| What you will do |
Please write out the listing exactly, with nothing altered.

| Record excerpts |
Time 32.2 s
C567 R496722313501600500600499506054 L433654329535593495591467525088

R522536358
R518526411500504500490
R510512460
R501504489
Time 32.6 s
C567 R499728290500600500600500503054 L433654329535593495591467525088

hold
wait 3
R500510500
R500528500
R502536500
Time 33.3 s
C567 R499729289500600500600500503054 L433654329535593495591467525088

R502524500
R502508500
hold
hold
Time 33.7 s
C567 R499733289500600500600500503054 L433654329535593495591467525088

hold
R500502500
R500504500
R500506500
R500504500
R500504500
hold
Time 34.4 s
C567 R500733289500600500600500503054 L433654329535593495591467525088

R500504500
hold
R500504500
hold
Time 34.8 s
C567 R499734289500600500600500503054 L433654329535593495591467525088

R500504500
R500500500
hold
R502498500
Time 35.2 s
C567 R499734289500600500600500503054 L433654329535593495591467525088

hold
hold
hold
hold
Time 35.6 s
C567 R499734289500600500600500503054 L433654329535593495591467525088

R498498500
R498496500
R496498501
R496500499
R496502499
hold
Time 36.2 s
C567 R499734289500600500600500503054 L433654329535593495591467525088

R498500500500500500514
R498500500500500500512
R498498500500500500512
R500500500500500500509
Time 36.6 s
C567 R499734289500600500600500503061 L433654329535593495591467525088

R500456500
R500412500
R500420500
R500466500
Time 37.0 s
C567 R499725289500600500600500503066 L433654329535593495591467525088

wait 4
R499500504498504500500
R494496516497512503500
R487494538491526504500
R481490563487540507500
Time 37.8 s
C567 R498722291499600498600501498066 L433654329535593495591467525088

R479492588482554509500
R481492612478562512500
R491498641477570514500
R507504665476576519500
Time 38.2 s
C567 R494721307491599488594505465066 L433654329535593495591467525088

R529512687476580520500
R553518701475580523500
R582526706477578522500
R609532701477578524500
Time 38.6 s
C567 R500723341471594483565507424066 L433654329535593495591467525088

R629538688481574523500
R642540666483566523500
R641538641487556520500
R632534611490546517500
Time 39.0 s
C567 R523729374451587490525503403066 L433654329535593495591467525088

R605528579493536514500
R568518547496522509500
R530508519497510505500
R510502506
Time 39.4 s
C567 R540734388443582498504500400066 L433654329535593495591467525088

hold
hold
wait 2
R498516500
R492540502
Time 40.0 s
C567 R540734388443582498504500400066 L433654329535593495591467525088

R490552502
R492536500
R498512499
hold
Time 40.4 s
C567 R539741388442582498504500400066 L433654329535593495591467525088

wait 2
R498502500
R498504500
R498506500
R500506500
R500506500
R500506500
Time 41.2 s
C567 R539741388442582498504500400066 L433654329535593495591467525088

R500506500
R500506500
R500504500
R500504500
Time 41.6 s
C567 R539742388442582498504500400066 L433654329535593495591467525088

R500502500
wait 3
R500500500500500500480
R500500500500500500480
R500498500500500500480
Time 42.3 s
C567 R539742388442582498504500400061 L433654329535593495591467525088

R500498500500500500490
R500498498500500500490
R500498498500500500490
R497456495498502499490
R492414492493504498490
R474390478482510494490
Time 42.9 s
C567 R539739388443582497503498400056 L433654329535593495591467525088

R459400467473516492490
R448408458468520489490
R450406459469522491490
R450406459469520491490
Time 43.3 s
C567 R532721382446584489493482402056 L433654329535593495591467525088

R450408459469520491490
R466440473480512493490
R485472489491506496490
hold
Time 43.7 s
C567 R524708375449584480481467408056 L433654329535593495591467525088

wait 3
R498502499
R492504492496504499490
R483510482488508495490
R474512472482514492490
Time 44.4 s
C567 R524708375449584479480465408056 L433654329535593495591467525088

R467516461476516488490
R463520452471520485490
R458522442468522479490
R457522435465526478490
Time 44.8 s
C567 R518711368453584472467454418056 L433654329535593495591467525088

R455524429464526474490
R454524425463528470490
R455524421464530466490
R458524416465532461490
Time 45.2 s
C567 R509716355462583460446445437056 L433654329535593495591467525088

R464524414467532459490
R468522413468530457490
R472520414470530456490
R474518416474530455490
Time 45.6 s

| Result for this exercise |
Time 32.2 s
C567 R496722313501600500600499506054 L433654329535593495591467525088

R522536358
R518526411500504500490
R510512460
R501504489
Time 32.6 s
C567 R499728290500600500600500503054 L433654329535593495591467525088

hold
wait 3
R500510500
R500528500
R502536500
Time 33.3 s
C567 R499729289500600500600500503054 L433654329535593495591467525088

R502524500
R502508500
hold
hold
Time 33.7 s
C567 R499733289500600500600500503054 L433654329535593495591467525088

hold
R500502500
R500504500
R500506500
R500504500
R500504500
hold
Time 34.4 s
C567 R500733289500600500600500503054 L433654329535593495591467525088

R500504500
hold
R500504500
hold
Time 34.8 s
C567 R499734289500600500600500503054 L433654329535593495591467525088

R500504500
R500500500
hold
R502498500
Time 35.2 s
C567 R499734289500600500600500503054 L433654329535593495591467525088

hold
hold
hold
hold
Time 35.6 s
C567 R499734289500600500600500503054 L433654329535593495591467525088

R498498500
R498496500
R496498501
R496500499
R496502499
hold
Time 36.2 s
C567 R499734289500600500600500503054 L433654329535593495591467525088

R498500500500500500514
R498500500500500500512
R498498500500500500512
R500500500500500500509
Time 36.6 s
C567 R499734289500600500600500503061 L433654329535593495591467525088

R500456500
R500412500
R500420500
R500466500
Time 37.0 s
C567 R499725289500600500600500503066 L433654329535593495591467525088

wait 4
R499500504498504500500
R494496516497512503500
R487494538491526504500
R481490563487540507500
Time 37.8 s
C567 R498722291499600498600501498066 L433654329535593495591467525088

R479492588482554509500
R481492612478562512500
R491498641477570514500
R507504665476576519500
Time 38.2 s
C567 R494721307491599488594505465066 L433654329535593495591467525088

R529512687476580520500
R553518701475580523500
R582526706477578522500
R609532701477578524500
Time 38.6 s
C567 R500723341471594483565507424066 L433654329535593495591467525088

R629538688481574523500
R642540666483566523500
R641538641487556520500
R632534611490546517500
Time 39.0 s
C567 R523729374451587490525503403066 L433654329535593495591467525088

R605528579493536514500
R568518547496522509500
R530508519497510505500
R510502506
Time 39.4 s
C567 R540734388443582498504500400066 L433654329535593495591467525088

hold
hold
wait 2
R498516500
R492540502
Time 40.0 s
C567 R540734388443582498504500400066 L433654329535593495591467525088

R490552502
R492536500
R498512499
hold
Time 40.4 s
C567 R539741388442582498504500400066 L433654329535593495591467525088

wait 2
R498502500
R498504500
R498506500
R500506500
R500506500
R500506500
Time 41.2 s
C567 R539741388442582498504500400066 L433654329535593495591467525088

R500506500
R500506500
R500504500
R500504500
Time 41.6 s
C567 R539742388442582498504500400066 L433654329535593495591467525088

R500502500
wait 3
R500500500500500500480
R500500500500500500480
R500498500500500500480
Time 42.3 s
C567 R539742388442582498504500400061 L433654329535593495591467525088

R500498500500500500490
R500498498500500500490
R500498498500500500490
R497456495498502499490
R492414492493504498490
R474390478482510494490
Time 42.9 s
C567 R539739388443582497503498400056 L433654329535593495591467525088

R459400467473516492490
R448408458468520489490
R450406459469522491490
R450406459469520491490
Time 43.3 s
C567 R532721382446584489493482402056 L433654329535593495591467525088

R450408459469520491490
R466440473480512493490
R485472489491506496490
hold
Time 43.7 s
C567 R524708375449584480481467408056 L433654329535593495591467525088

wait 3
R498502499
R492504492496504499490
R483510482488508495490
R474512472482514492490
Time 44.4 s
C567 R524708375449584479480465408056 L433654329535593495591467525088

R467516461476516488490
R463520452471520485490
R458522442468522479490
R457522435465526478490
Time 44.8 s
C567 R518711368453584472467454418056 L433654329535593495591467525088

R455524429464526474490
R454524425463528470490
R455524421464530466490
R458524416465532461490
Time 45.2 s
C567 R509716355462583460446445437056 L433654329535593495591467525088

R464524414467532459490
R468522413468530457490
R472520414470530456490
R474518416474530455490
Time 45.6 s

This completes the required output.